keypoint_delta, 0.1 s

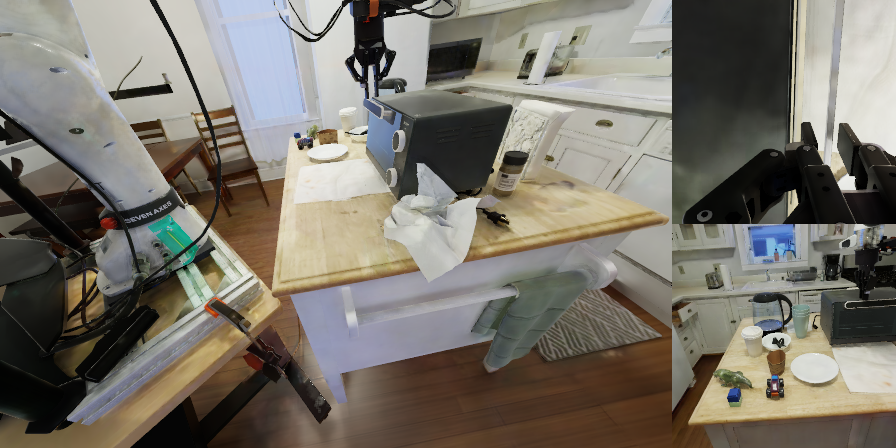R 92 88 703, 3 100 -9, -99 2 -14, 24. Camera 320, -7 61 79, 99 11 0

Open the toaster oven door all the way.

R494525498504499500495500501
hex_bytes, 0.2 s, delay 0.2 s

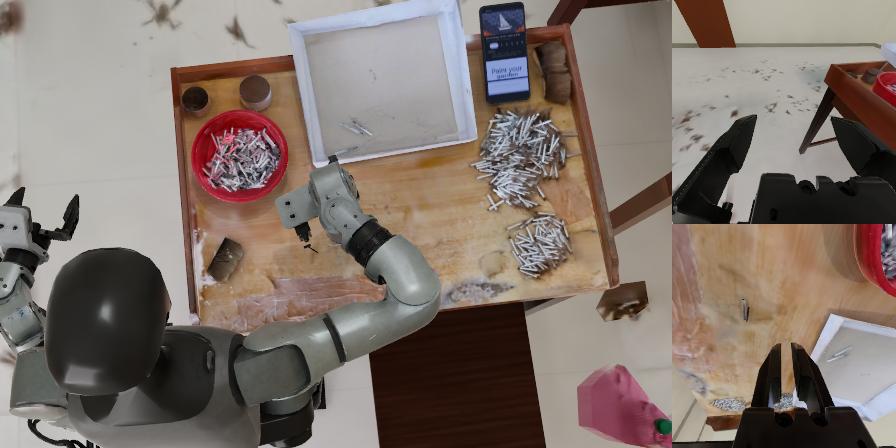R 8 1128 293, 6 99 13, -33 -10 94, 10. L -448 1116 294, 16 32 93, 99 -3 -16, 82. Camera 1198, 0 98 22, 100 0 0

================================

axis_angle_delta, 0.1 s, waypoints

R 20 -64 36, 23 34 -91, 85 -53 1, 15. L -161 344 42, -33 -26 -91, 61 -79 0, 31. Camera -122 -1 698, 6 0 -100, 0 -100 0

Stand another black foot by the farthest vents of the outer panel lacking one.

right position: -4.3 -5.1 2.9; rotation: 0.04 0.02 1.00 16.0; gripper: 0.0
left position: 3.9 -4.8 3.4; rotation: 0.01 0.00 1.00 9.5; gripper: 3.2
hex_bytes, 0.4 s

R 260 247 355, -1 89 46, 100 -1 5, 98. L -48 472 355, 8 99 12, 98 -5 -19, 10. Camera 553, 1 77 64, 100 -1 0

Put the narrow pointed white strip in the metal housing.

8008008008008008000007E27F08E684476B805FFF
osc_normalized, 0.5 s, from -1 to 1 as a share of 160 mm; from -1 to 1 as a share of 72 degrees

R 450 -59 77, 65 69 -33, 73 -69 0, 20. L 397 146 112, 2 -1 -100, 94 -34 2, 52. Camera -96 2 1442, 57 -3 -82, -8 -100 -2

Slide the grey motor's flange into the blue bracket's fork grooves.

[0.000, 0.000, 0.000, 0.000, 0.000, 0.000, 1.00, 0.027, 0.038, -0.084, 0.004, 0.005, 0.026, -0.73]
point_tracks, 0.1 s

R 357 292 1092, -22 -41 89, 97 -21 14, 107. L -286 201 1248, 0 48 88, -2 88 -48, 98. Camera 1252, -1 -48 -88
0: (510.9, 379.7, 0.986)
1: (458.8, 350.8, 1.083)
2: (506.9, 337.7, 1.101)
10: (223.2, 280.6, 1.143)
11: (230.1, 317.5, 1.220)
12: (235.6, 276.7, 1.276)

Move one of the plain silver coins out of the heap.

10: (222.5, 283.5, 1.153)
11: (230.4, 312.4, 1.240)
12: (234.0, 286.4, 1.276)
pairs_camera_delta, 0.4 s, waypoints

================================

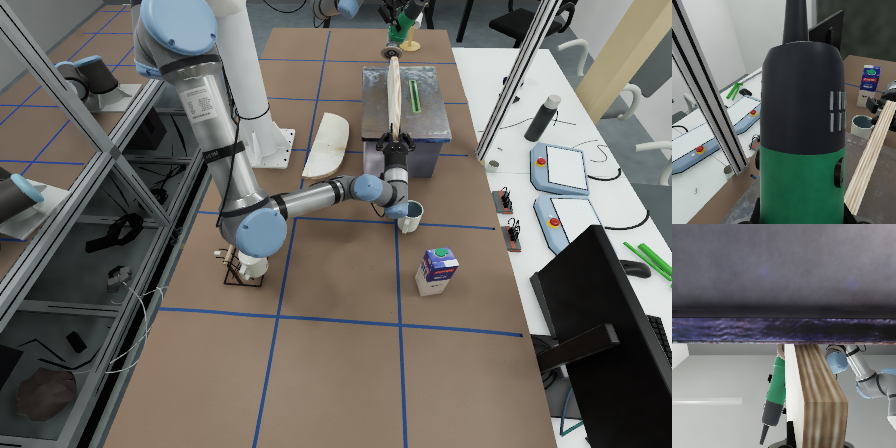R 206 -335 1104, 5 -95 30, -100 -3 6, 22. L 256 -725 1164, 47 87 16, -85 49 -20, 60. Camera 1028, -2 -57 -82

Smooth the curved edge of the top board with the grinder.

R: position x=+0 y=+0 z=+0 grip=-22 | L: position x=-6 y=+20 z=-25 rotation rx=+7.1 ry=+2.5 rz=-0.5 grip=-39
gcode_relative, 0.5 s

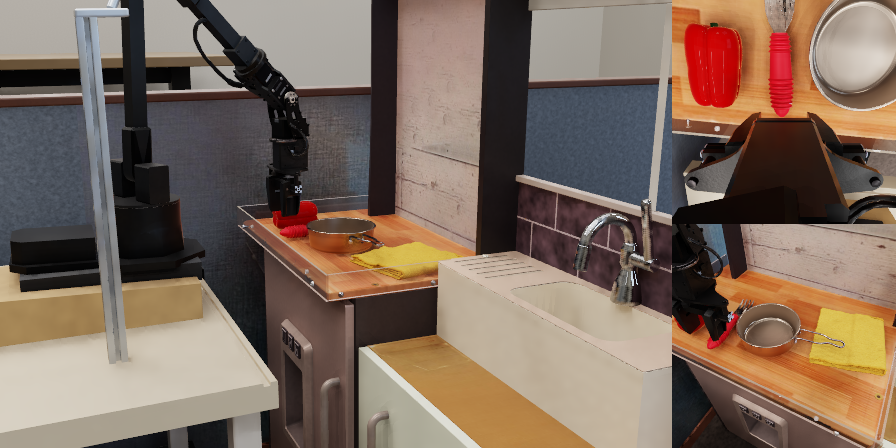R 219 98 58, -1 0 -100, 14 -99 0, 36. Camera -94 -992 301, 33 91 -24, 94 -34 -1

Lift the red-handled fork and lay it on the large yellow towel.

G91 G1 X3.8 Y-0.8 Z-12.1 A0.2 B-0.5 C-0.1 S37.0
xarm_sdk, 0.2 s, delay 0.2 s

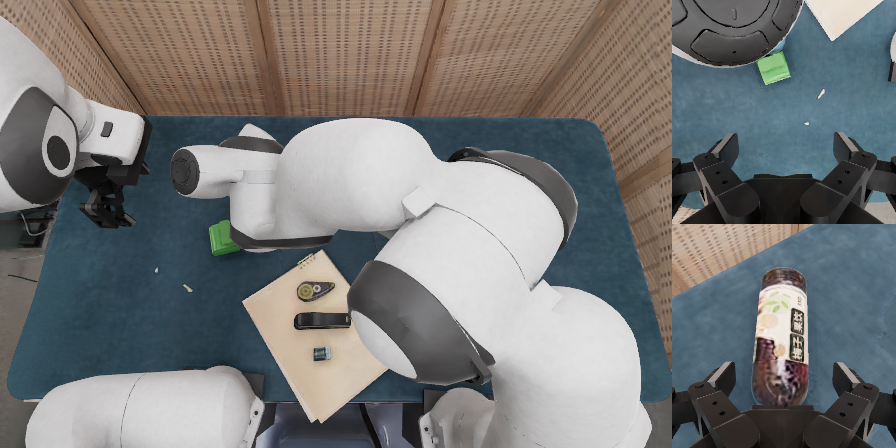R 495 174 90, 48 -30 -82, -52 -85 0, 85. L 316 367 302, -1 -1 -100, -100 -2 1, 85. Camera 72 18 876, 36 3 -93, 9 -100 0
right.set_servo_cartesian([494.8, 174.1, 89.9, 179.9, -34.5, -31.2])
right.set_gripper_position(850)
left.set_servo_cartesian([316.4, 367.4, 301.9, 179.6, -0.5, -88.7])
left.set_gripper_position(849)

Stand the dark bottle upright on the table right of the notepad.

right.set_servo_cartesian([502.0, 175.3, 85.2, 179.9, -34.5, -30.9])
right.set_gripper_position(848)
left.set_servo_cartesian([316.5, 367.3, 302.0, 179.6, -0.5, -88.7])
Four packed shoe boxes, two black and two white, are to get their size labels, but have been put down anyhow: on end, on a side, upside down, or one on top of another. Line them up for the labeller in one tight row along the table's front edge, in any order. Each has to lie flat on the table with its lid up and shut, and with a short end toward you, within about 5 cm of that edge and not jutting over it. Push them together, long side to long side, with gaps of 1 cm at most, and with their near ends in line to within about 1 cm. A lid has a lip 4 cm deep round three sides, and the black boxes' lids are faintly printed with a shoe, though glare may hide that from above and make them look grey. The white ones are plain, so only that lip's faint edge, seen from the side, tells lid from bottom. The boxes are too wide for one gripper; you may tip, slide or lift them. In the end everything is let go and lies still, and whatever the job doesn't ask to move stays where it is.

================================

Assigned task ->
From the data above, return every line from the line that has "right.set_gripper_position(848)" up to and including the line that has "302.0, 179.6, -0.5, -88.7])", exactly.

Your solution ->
right.set_gripper_position(848)
left.set_servo_cartesian([316.5, 367.3, 302.0, 179.6, -0.5, -88.7])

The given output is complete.